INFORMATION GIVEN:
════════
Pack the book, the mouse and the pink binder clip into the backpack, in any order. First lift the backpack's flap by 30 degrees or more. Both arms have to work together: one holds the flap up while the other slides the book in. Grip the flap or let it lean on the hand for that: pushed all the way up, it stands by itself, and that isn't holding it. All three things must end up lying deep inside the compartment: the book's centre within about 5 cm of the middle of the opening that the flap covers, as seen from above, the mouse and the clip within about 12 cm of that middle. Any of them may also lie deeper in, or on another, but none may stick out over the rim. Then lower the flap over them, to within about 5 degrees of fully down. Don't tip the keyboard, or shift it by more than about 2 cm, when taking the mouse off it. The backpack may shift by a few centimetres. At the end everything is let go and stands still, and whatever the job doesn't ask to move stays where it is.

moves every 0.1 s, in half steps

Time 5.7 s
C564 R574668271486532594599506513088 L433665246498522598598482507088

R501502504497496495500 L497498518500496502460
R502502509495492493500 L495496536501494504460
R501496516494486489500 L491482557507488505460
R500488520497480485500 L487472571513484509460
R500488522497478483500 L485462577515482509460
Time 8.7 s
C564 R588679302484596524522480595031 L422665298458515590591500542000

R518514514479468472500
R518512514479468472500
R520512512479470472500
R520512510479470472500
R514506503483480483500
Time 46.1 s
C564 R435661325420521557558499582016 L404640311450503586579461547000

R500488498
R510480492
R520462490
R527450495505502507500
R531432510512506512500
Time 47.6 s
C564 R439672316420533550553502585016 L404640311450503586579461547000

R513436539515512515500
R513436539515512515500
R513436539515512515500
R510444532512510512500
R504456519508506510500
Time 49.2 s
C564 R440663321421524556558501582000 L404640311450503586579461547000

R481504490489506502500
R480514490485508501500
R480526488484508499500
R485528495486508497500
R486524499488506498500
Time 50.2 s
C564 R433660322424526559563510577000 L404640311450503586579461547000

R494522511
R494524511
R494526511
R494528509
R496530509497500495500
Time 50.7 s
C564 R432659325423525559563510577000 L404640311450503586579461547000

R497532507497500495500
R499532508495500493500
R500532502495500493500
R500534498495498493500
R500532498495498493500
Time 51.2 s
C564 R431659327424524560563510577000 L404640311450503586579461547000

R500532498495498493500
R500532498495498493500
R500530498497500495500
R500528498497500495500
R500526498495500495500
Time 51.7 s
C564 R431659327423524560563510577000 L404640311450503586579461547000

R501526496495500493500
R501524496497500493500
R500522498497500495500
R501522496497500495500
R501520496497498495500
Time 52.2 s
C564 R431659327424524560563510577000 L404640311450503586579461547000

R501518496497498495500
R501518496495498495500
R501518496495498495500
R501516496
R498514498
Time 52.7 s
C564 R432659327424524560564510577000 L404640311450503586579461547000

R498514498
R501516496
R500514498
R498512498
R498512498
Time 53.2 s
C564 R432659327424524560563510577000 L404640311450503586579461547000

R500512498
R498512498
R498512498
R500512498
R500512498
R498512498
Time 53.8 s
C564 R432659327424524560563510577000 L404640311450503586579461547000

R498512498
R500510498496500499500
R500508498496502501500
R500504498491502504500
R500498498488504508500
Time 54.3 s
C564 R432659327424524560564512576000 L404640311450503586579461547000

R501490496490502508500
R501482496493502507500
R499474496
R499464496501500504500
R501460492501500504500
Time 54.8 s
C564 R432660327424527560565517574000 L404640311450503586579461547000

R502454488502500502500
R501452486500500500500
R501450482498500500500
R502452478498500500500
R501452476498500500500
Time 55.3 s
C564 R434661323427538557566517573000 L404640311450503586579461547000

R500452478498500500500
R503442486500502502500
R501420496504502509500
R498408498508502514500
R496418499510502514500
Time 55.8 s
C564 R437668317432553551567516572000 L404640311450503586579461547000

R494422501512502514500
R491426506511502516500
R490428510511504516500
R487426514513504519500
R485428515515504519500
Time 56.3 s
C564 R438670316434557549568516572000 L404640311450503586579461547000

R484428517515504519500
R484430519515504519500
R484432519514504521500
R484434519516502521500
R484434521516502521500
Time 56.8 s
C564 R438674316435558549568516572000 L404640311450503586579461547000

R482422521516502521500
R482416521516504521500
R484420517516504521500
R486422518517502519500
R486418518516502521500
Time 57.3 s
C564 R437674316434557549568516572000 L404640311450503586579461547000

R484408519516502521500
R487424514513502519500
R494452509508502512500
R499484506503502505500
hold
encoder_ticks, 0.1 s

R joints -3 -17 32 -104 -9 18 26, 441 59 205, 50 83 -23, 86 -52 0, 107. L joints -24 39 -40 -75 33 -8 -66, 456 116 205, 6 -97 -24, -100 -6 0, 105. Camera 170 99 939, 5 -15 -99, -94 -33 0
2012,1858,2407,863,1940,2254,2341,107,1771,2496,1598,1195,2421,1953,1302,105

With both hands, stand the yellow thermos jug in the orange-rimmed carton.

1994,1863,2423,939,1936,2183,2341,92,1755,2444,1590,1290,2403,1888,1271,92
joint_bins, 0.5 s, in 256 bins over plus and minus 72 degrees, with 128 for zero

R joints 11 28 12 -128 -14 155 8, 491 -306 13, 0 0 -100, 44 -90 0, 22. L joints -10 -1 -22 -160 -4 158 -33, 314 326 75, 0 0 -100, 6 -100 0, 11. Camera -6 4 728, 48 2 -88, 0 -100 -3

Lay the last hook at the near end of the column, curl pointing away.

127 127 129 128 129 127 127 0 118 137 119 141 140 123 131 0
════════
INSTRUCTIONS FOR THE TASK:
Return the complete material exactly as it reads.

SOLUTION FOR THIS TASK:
Pack the book, the mouse and the pink binder clip into the backpack, in any order. First lift the backpack's flap by 30 degrees or more. Both arms have to work together: one holds the flap up while the other slides the book in. Grip the flap or let it lean on the hand for that: pushed all the way up, it stands by itself, and that isn't holding it. All three things must end up lying deep inside the compartment: the book's centre within about 5 cm of the middle of the opening that the flap covers, as seen from above, the mouse and the clip within about 12 cm of that middle. Any of them may also lie deeper in, or on another, but none may stick out over the rim. Then lower the flap over them, to within about 5 degrees of fully down. Don't tip the keyboard, or shift it by more than about 2 cm, when taking the mouse off it. The backpack may shift by a few centimetres. At the end everything is let go and stands still, and whatever the job doesn't ask to move stays where it is.

moves every 0.1 s, in half steps

Time 5.7 s
C564 R574668271486532594599506513088 L433665246498522598598482507088

R501502504497496495500 L497498518500496502460
R502502509495492493500 L495496536501494504460
R501496516494486489500 L491482557507488505460
R500488520497480485500 L487472571513484509460
R500488522497478483500 L485462577515482509460
Time 8.7 s
C564 R588679302484596524522480595031 L422665298458515590591500542000

R518514514479468472500
R518512514479468472500
R520512512479470472500
R520512510479470472500
R514506503483480483500
Time 46.1 s
C564 R435661325420521557558499582016 L404640311450503586579461547000

R500488498
R510480492
R520462490
R527450495505502507500
R531432510512506512500
Time 47.6 s
C564 R439672316420533550553502585016 L404640311450503586579461547000

R513436539515512515500
R513436539515512515500
R513436539515512515500
R510444532512510512500
R504456519508506510500
Time 49.2 s
C564 R440663321421524556558501582000 L404640311450503586579461547000

R481504490489506502500
R480514490485508501500
R480526488484508499500
R485528495486508497500
R486524499488506498500
Time 50.2 s
C564 R433660322424526559563510577000 L404640311450503586579461547000

R494522511
R494524511
R494526511
R494528509
R496530509497500495500
Time 50.7 s
C564 R432659325423525559563510577000 L404640311450503586579461547000

R497532507497500495500
R499532508495500493500
R500532502495500493500
R500534498495498493500
R500532498495498493500
Time 51.2 s
C564 R431659327424524560563510577000 L404640311450503586579461547000

R500532498495498493500
R500532498495498493500
R500530498497500495500
R500528498497500495500
R500526498495500495500
Time 51.7 s
C564 R431659327423524560563510577000 L404640311450503586579461547000

R501526496495500493500
R501524496497500493500
R500522498497500495500
R501522496497500495500
R501520496497498495500
Time 52.2 s
C564 R431659327424524560563510577000 L404640311450503586579461547000

R501518496497498495500
R501518496495498495500
R501518496495498495500
R501516496
R498514498
Time 52.7 s
C564 R432659327424524560564510577000 L404640311450503586579461547000

R498514498
R501516496
R500514498
R498512498
R498512498
Time 53.2 s
C564 R432659327424524560563510577000 L404640311450503586579461547000

R500512498
R498512498
R498512498
R500512498
R500512498
R498512498
Time 53.8 s
C564 R432659327424524560563510577000 L404640311450503586579461547000

R498512498
R500510498496500499500
R500508498496502501500
R500504498491502504500
R500498498488504508500
Time 54.3 s
C564 R432659327424524560564512576000 L404640311450503586579461547000

R501490496490502508500
R501482496493502507500
R499474496
R499464496501500504500
R501460492501500504500
Time 54.8 s
C564 R432660327424527560565517574000 L404640311450503586579461547000

R502454488502500502500
R501452486500500500500
R501450482498500500500
R502452478498500500500
R501452476498500500500
Time 55.3 s
C564 R434661323427538557566517573000 L404640311450503586579461547000

R500452478498500500500
R503442486500502502500
R501420496504502509500
R498408498508502514500
R496418499510502514500
Time 55.8 s
C564 R437668317432553551567516572000 L404640311450503586579461547000

R494422501512502514500
R491426506511502516500
R490428510511504516500
R487426514513504519500
R485428515515504519500
Time 56.3 s
C564 R438670316434557549568516572000 L404640311450503586579461547000

R484428517515504519500
R484430519515504519500
R484432519514504521500
R484434519516502521500
R484434521516502521500
Time 56.8 s
C564 R438674316435558549568516572000 L404640311450503586579461547000

R482422521516502521500
R482416521516504521500
R484420517516504521500
R486422518517502519500
R486418518516502521500
Time 57.3 s
C564 R437674316434557549568516572000 L404640311450503586579461547000

R484408519516502521500
R487424514513502519500
R494452509508502512500
R499484506503502505500
hold
encoder_ticks, 0.1 s

R joints -3 -17 32 -104 -9 18 26, 441 59 205, 50 83 -23, 86 -52 0, 107. L joints -24 39 -40 -75 33 -8 -66, 456 116 205, 6 -97 -24, -100 -6 0, 105. Camera 170 99 939, 5 -15 -99, -94 -33 0
2012,1858,2407,863,1940,2254,2341,107,1771,2496,1598,1195,2421,1953,1302,105

With both hands, stand the yellow thermos jug in the orange-rimmed carton.

1994,1863,2423,939,1936,2183,2341,92,1755,2444,1590,1290,2403,1888,1271,92
joint_bins, 0.5 s, in 256 bins over plus and minus 72 degrees, with 128 for zero

R joints 11 28 12 -128 -14 155 8, 491 -306 13, 0 0 -100, 44 -90 0, 22. L joints -10 -1 -22 -160 -4 158 -33, 314 326 75, 0 0 -100, 6 -100 0, 11. Camera -6 4 728, 48 2 -88, 0 -100 -3

Lay the last hook at the near end of the column, curl pointing away.

127 127 129 128 129 127 127 0 118 137 119 141 140 123 131 0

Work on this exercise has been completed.